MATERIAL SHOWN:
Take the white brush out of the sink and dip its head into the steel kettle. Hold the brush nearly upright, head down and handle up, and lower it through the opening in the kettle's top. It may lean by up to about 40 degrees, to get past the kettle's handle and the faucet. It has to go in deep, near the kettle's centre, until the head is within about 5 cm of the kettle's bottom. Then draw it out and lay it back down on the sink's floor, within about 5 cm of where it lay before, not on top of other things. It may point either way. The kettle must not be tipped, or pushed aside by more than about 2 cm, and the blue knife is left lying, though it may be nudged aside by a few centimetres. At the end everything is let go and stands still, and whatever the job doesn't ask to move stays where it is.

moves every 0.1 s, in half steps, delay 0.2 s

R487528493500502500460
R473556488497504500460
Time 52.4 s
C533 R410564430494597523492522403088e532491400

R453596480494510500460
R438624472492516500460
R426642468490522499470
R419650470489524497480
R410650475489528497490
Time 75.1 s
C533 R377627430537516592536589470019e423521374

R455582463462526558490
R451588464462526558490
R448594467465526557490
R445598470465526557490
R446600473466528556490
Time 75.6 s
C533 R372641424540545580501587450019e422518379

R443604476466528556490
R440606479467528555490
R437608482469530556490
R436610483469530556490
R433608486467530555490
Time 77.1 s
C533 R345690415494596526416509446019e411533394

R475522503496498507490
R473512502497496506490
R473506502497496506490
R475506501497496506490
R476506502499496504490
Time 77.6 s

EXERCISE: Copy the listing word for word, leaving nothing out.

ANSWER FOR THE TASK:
Take the white brush out of the sink and dip its head into the steel kettle. Hold the brush nearly upright, head down and handle up, and lower it through the opening in the kettle's top. It may lean by up to about 40 degrees, to get past the kettle's handle and the faucet. It has to go in deep, near the kettle's centre, until the head is within about 5 cm of the kettle's bottom. Then draw it out and lay it back down on the sink's floor, within about 5 cm of where it lay before, not on top of other things. It may point either way. The kettle must not be tipped, or pushed aside by more than about 2 cm, and the blue knife is left lying, though it may be nudged aside by a few centimetres. At the end everything is let go and stands still, and whatever the job doesn't ask to move stays where it is.

moves every 0.1 s, in half steps, delay 0.2 s

R487528493500502500460
R473556488497504500460
Time 52.4 s
C533 R410564430494597523492522403088e532491400

R453596480494510500460
R438624472492516500460
R426642468490522499470
R419650470489524497480
R410650475489528497490
Time 75.1 s
C533 R377627430537516592536589470019e423521374

R455582463462526558490
R451588464462526558490
R448594467465526557490
R445598470465526557490
R446600473466528556490
Time 75.6 s
C533 R372641424540545580501587450019e422518379

R443604476466528556490
R440606479467528555490
R437608482469530556490
R436610483469530556490
R433608486467530555490
Time 77.1 s
C533 R345690415494596526416509446019e411533394

R475522503496498507490
R473512502497496506490
R473506502497496506490
R475506501497496506490
R476506502499496504490
Time 77.6 s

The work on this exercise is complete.